■ 概念
消導化滞とは、飲食の停滞や消化機能の失調によって生じた食積・食滞を消し、胃腸の働きを回復させる治法です。
食積や誤飲・暴飲暴食、油膩(脂っこいもの)や甘味の過食により中焦が阻滞すると、脘腹膨満、噯気、嘔吐、便秘、口臭などが現れます。
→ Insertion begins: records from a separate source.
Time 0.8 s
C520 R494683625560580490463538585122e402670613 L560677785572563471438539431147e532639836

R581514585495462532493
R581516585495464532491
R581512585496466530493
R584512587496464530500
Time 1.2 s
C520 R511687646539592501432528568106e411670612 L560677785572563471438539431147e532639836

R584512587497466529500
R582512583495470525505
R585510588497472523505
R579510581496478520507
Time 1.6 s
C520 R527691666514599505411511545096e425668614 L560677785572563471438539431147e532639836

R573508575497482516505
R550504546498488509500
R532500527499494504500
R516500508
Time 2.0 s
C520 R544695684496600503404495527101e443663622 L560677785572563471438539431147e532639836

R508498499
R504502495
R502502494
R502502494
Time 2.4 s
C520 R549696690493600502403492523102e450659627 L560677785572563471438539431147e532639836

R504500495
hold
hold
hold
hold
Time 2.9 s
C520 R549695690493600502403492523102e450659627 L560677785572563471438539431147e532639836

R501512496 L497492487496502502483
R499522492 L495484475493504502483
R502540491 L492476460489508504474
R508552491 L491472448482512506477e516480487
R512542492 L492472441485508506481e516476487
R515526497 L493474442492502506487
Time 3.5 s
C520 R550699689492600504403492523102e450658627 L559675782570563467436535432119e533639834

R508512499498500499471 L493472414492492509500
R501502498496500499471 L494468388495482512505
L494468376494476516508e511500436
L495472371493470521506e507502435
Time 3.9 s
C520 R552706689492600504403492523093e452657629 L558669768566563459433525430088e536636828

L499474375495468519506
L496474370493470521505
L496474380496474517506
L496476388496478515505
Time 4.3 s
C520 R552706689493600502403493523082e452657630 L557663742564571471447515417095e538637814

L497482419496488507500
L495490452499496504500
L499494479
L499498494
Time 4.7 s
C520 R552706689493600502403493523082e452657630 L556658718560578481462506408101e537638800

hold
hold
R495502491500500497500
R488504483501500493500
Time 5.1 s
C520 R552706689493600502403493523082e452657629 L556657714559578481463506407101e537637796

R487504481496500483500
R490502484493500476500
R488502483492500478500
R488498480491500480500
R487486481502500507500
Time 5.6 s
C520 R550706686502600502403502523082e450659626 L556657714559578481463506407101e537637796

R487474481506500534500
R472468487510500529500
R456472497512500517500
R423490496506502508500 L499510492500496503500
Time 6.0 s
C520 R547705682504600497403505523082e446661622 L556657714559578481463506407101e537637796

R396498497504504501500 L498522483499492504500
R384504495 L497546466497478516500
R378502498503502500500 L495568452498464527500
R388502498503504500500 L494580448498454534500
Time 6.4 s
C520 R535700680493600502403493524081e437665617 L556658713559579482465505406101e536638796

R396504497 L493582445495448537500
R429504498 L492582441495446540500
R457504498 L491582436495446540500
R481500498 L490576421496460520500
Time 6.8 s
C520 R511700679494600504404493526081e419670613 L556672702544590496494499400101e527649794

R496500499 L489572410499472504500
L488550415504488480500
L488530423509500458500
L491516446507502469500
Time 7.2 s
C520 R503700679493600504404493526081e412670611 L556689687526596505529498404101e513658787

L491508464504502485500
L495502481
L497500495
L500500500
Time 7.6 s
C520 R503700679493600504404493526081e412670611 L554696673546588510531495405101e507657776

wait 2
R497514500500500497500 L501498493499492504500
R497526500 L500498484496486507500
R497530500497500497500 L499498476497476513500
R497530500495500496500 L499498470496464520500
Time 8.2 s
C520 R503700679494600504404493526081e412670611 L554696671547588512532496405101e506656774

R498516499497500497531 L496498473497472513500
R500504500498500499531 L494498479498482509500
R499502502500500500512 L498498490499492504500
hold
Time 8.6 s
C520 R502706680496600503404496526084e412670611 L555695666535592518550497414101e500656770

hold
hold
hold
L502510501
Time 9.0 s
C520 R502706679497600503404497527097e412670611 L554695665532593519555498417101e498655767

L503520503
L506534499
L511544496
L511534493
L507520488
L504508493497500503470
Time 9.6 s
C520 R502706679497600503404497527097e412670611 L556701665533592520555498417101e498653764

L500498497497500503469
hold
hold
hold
本治法は、停滞した飲食物を消化・分解し、脾胃の運化機能を回復させることを目的とします。
■ 目的
- 飲食停滞・食積の排除と消化改善
- 脘腹の膨満感・積滞感の解消
- 胃腸の運化機能(消化吸収)の調整
- 胃気の昇降回復による嘔吐・噯気の改善
- 糞便通行改善による排便促進
■ 適応
- 食欲不振または食後の胃部不快感
- 脘腹膨満・胃痛(食積型)
- げっぷ、口臭、酸っぱい逆流(呑酸)
- 嘔吐・下痢または便秘(食積による)
- 積滞性小児消化不良
■ 使用される代表的な薬物
- 神麹(しんきく)
- 麦芽(ばくが)
- 山楂子(さんざし)
- 莱菔子(らいふくし)
- 陳皮(ちんぴ)
- 枳実・枳殻(きじつ・きこく)
- 半夏(はんげ)
■ 備考
消導化滞は主に実証に用いられ、特に食滞が明確な場合に効果を発揮します。
証に応じて、理気・化痰・健脾・清熱・止嘔・瀉下などの治法と併用する場合があります。
小児に多く用いられますが、虚弱体質の場合は補益治法との併用が重要です。